Bone matrix-directed chondrogenesis of muscle in vitro.

Bone matrix is the largely collagenous residue of demineralized bone. Experimental data demonstrate that a substance, which is acid-stable during demineralization, occurs as a part of bone matrix, and that it is capable of stimulating the redifferentiation of skeletal muscle into cartilage. Reproducibility of redifferentiation is high and all cells derived from embryonic mesoderm appear competent to yield cartilage. This effect is highly significant to the developmental biology of musculoskeletal tissues, as muscle and cartilage arise from a similar embryonic origin. With regard to the embryonic limb as a model system, it appears that both muscle and cartilage progenitor cells do not have rigidly-defined developmental programs, and that this is a result of their origin from a common pool of embryonic mesoderm. This pool originates as embryonic mesenchyme long before any evidence of limb development can be detected.
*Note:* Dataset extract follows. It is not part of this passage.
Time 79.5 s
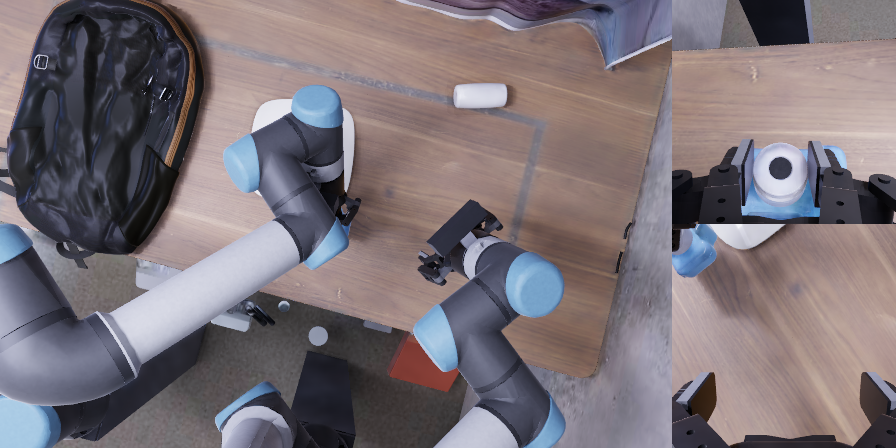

It is proposed that the active component of bone matrix, termed "bone morphogenetic protein (BMP)," acts upon a tissue whose developmental program is not stabilized, or has been experimentally destabilized (by injury), to augment and sustain syntheses of cartilage extracellular matrix. The use of bone matrix, and active substances derived from it, suggests that differentiation is not irreversible. Hard tissue growth and repair may occur via recruitment of competent responding cells from a variety of nonchondrogenic sources, provided that the extracellular milieu (i.e., presence of BMP) is supportive.